Да, ее знали всюду: от внешних бульваров до укреплений и от шоссе Клиньянкур до Гранд-рю де-ла-Шапель.
Ее называли «курочкой», потому что и в самом деле она была свежа и миловидна, как курочка.
Особенно шло ей одно платье, белое, в розовых горошинках, — совсем простенькое платьице без всяких украшений.
Короткая юбка не скрывала ног; широкие свободные рукава обнажали руки до локтей; вырез в форме сердечка, который Нана, прячась от колотушек Купо, где-нибудь в укромном уголке на лестнице подкалывала булавками, открывал снежную белизну шеи и золотистую тень у груди.
Вот и весь наряд, в придачу только розовая лента, развевавшаяся над затылком. Нана была свежа, как букет. От нее веяло прелестью молодости, чем-то женственным и детским.
Воскресенья были для нее в те времена днями свиданий с толпой, с мужчинами, проходившими по улице и бросавшими на нее жадные взгляды.
Она ждала этих свиданий целую неделю, ее подстрекали желания, она задыхалась, ее манил простор, прогулки на солнце в сутолоке праздничного предместья.
С утра она принималась наряжаться и целыми часами просиживала в одной рубашке перед осколком зеркала, прикрепленным над комодом; весь дом мог видеть ее в окне, поэтому мать сердилась и спрашивала, долго ли она собирается разгуливать нагишом.
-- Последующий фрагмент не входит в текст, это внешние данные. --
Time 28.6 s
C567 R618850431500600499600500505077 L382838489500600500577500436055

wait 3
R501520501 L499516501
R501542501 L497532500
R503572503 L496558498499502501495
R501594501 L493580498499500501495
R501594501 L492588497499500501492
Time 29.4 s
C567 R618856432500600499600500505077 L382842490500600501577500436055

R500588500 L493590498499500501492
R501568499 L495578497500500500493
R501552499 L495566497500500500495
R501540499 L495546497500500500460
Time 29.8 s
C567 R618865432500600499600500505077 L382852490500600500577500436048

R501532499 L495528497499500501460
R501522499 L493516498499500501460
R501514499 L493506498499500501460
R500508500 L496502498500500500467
Но Нана босиком, в сползавшей с плеч рубашке, с разметавшимися волосами продолжала спокойно приклеивать подсахаренной водой завитки на висках, пришивать пуговки к ботинкам или прикалывать бантики на платье.
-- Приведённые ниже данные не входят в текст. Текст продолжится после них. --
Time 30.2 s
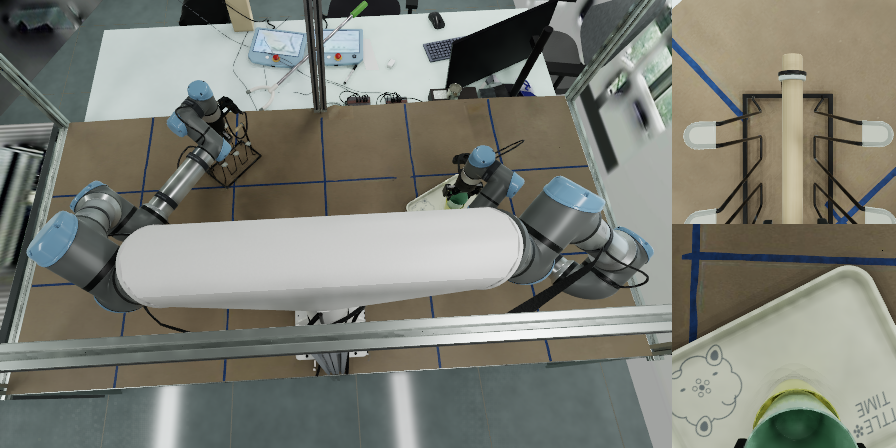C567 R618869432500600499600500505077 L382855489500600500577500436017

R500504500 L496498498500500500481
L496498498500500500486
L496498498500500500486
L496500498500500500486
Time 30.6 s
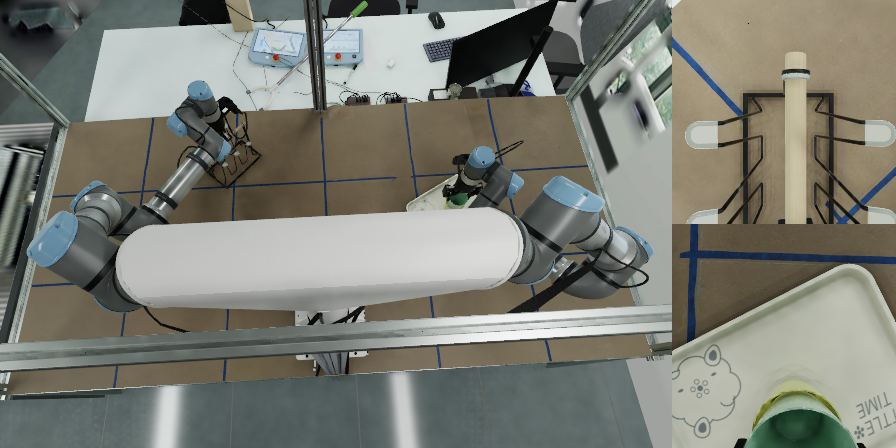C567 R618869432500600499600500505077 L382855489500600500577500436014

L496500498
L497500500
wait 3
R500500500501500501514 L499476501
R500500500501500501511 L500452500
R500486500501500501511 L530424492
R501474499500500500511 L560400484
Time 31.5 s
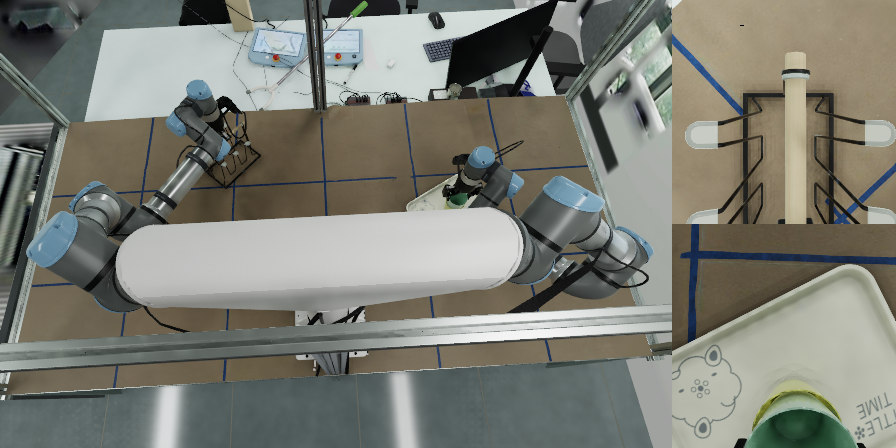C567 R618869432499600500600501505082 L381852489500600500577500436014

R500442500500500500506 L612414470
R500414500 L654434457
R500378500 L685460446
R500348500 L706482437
— Ну и пугало, — издевался над ней папаша Купо, — просто кающаяся Магдалина!
Тебя можно выставлять напоказ, как дикарку, и брать за это по два су.
Да спрячь же ты свое мясо, — кричал он, — а то я хлеб не могу есть!
И сколько очарования было в прозрачной белизне ее кожи, в пышных белокурых волосах, когда она, не смея возражать отцу и вспыхнув от злости, наклоняла голову и звонко перекусывала нитку, перекусывала с такой силой, что дрожь пробегала по ее полуобнаженному телу.
После завтрака она убегала во двор.
Жаркий воскресный покой усыплял дом; мастерские в нижнем этаже были заперты; квартиры зевали широко распахнутыми окнами; виднелись накрытые к вечеру столы, поджидавшие хозяев, нагуливавших аппетит на укреплениях. В четвертом этаже какая-то женщина пользовалась свободным днем, чтобы вымыть комнату; она отодвигала кровать, переставляла мебель и целыми часами пела тихим, плачущим голосом одну и ту же песню.
И в этом безлюдье, среди пустого и гулкого двора, Нана, Полина и другие девушки-подростки заводили игру в волан.
Их было пять-шесть подруг; вместе они выросли, расцвели, вместе становились теперь королевами дома и делили между собою взгляды прохожих.